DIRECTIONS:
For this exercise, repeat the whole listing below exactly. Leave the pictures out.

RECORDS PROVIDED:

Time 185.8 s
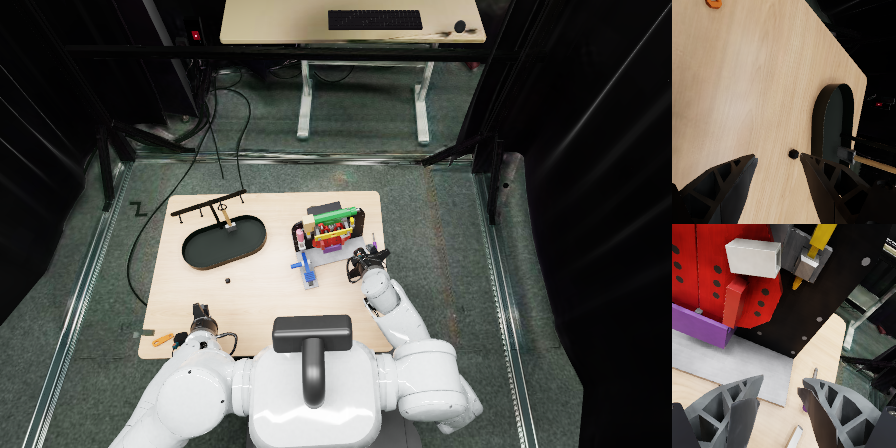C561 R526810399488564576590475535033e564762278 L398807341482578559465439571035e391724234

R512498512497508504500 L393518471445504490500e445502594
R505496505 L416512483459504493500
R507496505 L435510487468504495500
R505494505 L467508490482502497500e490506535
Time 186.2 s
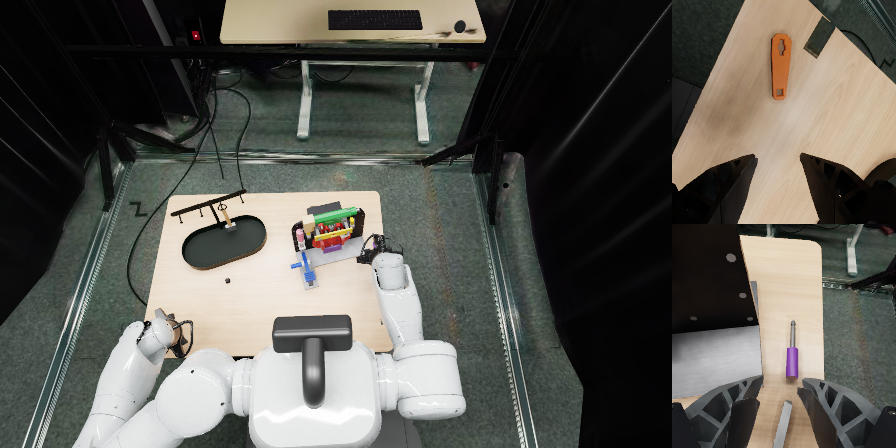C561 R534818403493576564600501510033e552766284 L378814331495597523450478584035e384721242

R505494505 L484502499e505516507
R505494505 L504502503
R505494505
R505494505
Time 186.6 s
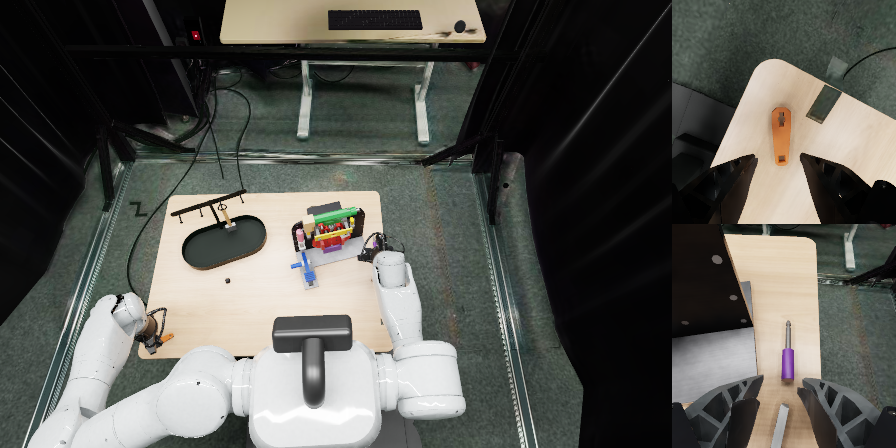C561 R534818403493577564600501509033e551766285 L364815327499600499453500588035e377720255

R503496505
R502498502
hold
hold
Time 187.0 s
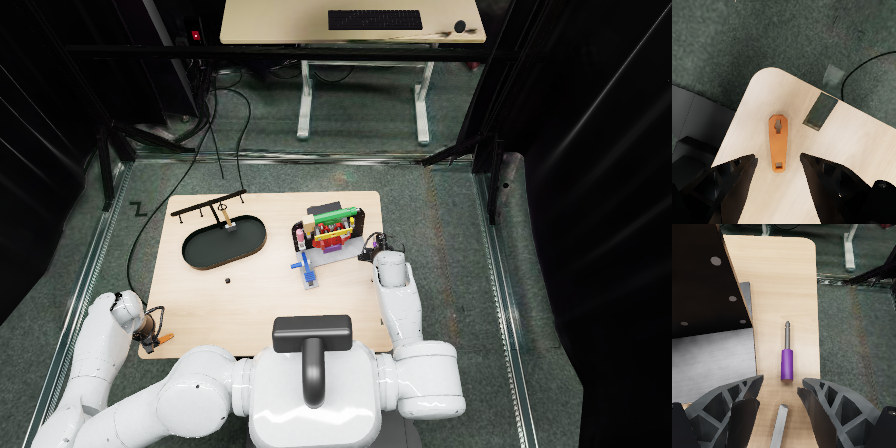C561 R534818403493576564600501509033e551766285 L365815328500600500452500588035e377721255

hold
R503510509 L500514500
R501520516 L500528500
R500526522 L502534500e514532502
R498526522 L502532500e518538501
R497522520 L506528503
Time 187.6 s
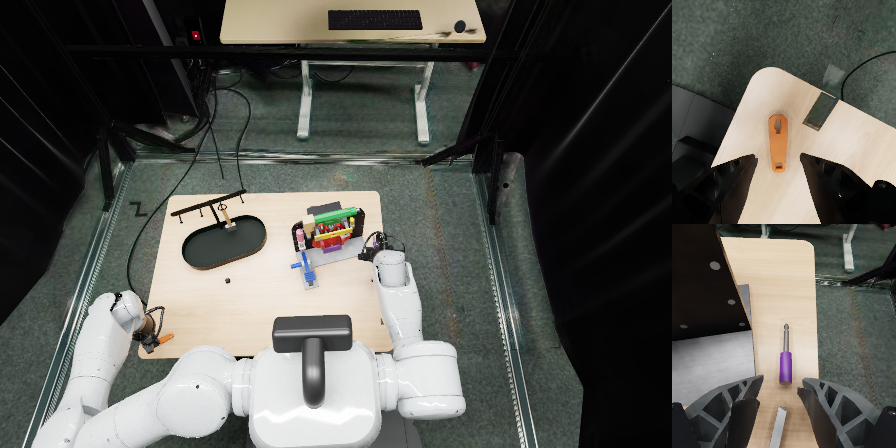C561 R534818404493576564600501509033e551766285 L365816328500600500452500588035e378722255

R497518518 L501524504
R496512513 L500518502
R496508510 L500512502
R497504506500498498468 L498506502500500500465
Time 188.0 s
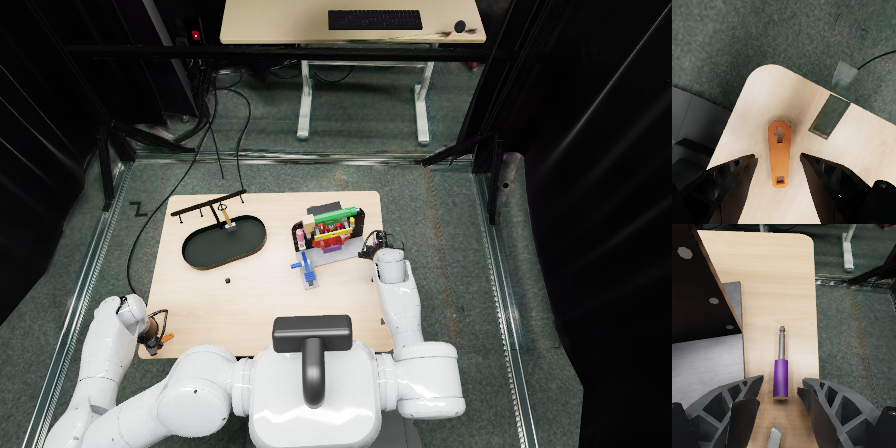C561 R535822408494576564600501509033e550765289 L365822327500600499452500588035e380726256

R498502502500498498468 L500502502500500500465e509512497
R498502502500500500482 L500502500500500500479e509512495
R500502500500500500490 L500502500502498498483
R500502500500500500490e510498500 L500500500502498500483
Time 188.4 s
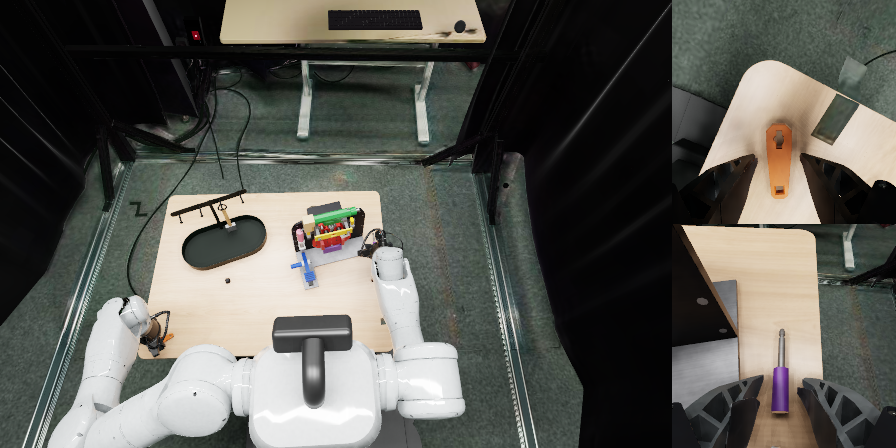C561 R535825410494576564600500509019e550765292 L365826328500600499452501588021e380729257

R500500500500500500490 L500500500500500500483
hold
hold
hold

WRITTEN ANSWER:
Time 185.8 s
C561 R526810399488564576590475535033e564762278 L398807341482578559465439571035e391724234

R512498512497508504500 L393518471445504490500e445502594
R505496505 L416512483459504493500
R507496505 L435510487468504495500
R505494505 L467508490482502497500e490506535
Time 186.2 s
C561 R534818403493576564600501510033e552766284 L378814331495597523450478584035e384721242

R505494505 L484502499e505516507
R505494505 L504502503
R505494505
R505494505
Time 186.6 s
C561 R534818403493577564600501509033e551766285 L364815327499600499453500588035e377720255

R503496505
R502498502
hold
hold
Time 187.0 s
C561 R534818403493576564600501509033e551766285 L365815328500600500452500588035e377721255

hold
R503510509 L500514500
R501520516 L500528500
R500526522 L502534500e514532502
R498526522 L502532500e518538501
R497522520 L506528503
Time 187.6 s
C561 R534818404493576564600501509033e551766285 L365816328500600500452500588035e378722255

R497518518 L501524504
R496512513 L500518502
R496508510 L500512502
R497504506500498498468 L498506502500500500465
Time 188.0 s
C561 R535822408494576564600501509033e550765289 L365822327500600499452500588035e380726256

R498502502500498498468 L500502502500500500465e509512497
R498502502500500500482 L500502500500500500479e509512495
R500502500500500500490 L500502500502498498483
R500502500500500500490e510498500 L500500500502498500483
Time 188.4 s
C561 R535825410494576564600500509019e550765292 L365826328500600499452501588021e380729257

R500500500500500500490 L500500500500500500483
hold
hold
hold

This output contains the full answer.